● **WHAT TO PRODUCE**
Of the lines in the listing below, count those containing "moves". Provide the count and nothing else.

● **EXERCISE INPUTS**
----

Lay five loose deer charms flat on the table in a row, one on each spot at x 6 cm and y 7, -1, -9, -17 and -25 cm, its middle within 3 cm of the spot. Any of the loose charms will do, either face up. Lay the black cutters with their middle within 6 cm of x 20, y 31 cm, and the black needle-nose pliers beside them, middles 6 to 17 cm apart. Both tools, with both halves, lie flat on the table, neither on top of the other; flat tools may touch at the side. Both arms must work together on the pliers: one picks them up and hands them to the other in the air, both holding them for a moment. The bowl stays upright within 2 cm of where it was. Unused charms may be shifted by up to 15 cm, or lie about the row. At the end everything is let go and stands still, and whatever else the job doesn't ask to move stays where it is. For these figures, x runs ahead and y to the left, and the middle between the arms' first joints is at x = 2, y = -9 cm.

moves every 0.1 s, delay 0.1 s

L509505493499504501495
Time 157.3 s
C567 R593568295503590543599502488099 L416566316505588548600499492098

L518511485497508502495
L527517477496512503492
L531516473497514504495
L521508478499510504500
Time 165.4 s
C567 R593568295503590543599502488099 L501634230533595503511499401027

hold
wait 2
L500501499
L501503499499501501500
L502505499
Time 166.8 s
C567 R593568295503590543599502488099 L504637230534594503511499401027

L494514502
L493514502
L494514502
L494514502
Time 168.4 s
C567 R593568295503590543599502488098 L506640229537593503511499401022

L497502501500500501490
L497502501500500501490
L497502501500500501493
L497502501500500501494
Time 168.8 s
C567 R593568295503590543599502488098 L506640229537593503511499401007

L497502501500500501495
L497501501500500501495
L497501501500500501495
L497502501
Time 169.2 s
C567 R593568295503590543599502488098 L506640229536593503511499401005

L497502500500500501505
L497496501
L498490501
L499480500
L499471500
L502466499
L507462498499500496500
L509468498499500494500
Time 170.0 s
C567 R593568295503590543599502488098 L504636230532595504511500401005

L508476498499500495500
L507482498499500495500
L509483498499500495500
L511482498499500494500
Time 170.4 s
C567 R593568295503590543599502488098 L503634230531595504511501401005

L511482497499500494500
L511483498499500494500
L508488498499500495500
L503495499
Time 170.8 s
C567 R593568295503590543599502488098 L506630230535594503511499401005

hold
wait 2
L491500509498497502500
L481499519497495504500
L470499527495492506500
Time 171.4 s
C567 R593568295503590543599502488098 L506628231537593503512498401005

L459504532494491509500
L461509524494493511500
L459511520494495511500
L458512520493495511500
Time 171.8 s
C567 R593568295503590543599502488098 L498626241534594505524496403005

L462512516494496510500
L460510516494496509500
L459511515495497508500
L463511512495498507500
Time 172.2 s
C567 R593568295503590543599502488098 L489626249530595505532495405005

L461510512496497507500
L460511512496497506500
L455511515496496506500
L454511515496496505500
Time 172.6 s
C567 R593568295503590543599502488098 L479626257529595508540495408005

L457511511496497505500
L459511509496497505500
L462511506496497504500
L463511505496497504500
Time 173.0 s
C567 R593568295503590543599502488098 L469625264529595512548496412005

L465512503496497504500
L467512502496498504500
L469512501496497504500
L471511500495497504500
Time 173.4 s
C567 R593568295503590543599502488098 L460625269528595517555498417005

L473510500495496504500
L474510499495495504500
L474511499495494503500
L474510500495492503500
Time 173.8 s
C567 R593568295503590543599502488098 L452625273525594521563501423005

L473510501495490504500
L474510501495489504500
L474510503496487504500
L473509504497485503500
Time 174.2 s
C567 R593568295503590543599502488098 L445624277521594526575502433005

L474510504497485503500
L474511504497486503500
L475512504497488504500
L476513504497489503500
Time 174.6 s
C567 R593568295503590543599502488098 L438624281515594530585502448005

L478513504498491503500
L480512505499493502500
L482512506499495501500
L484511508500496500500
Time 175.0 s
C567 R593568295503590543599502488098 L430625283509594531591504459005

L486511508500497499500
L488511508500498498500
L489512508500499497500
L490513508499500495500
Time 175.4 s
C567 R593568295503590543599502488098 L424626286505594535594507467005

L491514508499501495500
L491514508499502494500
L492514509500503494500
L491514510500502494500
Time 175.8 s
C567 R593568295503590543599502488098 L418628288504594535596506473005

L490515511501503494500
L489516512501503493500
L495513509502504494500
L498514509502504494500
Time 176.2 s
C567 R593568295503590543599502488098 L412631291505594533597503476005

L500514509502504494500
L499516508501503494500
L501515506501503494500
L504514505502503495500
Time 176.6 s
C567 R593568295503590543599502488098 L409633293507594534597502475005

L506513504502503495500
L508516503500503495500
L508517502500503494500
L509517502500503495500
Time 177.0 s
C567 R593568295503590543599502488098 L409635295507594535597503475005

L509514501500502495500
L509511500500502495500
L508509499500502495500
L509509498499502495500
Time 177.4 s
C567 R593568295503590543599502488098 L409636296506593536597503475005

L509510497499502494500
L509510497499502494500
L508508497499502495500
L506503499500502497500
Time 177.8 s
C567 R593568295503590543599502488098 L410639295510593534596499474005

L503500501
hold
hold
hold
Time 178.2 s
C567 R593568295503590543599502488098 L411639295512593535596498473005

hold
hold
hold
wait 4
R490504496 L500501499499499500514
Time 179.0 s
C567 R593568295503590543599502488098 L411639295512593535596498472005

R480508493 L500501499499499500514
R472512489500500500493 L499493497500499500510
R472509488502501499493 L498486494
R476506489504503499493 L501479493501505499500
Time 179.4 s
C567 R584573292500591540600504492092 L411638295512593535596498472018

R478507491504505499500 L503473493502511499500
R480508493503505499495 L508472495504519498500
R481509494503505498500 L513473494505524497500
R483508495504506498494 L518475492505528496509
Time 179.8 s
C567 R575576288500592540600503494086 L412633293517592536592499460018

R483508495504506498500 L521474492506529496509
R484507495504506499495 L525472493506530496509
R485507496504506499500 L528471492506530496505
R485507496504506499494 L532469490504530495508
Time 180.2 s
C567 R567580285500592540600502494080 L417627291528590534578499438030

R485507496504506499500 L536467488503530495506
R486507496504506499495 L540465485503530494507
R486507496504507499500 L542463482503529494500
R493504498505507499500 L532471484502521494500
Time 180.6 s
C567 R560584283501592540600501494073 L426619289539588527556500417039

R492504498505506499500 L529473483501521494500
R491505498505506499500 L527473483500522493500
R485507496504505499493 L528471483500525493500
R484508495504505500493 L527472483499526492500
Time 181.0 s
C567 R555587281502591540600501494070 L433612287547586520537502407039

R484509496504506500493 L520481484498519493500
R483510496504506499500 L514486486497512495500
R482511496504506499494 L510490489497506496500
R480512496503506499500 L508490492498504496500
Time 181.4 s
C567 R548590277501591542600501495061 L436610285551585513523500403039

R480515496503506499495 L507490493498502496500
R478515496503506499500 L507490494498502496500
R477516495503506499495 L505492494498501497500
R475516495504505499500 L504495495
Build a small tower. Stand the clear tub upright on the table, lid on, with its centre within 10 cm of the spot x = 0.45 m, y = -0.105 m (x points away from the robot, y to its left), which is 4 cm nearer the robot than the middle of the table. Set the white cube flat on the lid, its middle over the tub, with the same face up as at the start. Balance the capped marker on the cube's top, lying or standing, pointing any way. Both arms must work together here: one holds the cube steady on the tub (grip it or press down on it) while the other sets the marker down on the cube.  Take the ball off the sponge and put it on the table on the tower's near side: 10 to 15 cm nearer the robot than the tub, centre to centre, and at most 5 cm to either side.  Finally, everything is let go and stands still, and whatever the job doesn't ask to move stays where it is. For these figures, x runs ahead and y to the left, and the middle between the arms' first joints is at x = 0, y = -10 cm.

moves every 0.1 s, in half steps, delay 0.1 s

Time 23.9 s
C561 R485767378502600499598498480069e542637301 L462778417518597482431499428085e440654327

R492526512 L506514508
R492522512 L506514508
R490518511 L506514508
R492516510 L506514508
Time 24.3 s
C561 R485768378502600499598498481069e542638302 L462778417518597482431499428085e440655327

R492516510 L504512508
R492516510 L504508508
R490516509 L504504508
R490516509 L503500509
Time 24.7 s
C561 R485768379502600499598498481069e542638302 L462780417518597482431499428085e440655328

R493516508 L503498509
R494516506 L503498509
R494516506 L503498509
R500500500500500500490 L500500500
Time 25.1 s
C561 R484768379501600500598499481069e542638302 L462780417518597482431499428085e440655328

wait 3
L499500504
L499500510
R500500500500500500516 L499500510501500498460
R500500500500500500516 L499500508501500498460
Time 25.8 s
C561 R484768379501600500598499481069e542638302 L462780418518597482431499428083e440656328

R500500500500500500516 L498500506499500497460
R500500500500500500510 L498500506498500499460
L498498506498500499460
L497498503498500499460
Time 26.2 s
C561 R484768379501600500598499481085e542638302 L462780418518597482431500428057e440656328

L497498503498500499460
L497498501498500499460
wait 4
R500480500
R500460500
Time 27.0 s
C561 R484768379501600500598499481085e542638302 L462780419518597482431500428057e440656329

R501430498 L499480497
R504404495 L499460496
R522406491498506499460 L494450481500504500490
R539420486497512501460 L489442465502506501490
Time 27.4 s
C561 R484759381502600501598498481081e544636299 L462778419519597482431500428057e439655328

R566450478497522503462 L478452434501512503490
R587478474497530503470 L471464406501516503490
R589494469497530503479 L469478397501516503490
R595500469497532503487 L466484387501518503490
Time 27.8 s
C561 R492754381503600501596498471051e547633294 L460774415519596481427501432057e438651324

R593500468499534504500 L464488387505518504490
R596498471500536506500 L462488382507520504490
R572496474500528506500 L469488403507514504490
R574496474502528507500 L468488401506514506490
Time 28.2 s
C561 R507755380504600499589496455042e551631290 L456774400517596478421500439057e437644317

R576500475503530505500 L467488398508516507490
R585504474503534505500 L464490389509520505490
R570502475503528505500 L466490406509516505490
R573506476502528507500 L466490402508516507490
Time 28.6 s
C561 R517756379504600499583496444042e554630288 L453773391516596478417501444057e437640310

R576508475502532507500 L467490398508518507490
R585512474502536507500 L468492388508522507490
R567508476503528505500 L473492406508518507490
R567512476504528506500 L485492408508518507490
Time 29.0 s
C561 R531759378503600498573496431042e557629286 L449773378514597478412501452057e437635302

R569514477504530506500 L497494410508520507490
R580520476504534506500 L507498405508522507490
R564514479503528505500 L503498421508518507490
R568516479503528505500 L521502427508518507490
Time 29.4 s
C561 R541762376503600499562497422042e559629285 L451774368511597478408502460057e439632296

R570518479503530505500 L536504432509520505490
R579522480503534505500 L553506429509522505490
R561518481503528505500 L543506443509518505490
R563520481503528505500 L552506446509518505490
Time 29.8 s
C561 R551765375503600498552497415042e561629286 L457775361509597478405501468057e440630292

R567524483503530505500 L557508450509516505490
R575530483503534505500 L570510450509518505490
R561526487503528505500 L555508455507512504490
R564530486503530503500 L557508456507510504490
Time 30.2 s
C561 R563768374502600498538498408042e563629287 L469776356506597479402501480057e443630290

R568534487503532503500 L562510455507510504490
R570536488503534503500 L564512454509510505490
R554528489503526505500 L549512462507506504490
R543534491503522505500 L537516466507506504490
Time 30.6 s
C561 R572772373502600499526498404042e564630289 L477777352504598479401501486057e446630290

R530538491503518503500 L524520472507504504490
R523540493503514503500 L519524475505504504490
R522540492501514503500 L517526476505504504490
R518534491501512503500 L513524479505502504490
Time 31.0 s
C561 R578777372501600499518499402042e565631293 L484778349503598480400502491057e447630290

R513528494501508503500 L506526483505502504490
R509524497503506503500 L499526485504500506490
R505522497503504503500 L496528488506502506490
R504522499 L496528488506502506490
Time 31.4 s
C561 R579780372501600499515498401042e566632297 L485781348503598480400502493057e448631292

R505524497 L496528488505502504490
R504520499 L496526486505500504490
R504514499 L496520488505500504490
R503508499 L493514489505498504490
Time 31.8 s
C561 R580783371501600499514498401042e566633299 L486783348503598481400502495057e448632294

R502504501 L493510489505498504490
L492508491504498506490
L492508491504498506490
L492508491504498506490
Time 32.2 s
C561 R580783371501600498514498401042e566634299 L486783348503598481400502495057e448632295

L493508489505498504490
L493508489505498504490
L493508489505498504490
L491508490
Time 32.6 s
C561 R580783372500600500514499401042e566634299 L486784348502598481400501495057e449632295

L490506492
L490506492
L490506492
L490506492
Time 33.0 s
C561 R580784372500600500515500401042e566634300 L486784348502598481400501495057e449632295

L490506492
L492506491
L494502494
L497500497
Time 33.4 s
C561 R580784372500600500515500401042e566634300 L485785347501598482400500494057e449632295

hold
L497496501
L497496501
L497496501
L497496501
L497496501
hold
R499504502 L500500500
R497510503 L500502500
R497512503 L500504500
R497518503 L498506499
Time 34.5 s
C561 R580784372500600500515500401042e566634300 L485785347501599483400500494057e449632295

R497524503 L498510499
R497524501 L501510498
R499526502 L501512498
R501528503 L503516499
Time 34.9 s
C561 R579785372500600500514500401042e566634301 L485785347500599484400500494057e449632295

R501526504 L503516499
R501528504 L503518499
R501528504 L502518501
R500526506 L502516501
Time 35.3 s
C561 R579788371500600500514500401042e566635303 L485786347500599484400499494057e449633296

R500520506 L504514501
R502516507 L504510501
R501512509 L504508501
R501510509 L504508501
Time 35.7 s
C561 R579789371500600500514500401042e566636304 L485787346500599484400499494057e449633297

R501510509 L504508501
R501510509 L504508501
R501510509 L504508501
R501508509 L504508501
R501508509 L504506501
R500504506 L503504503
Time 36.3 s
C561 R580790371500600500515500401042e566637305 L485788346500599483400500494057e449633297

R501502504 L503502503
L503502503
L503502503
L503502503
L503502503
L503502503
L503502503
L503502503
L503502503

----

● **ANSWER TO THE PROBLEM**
2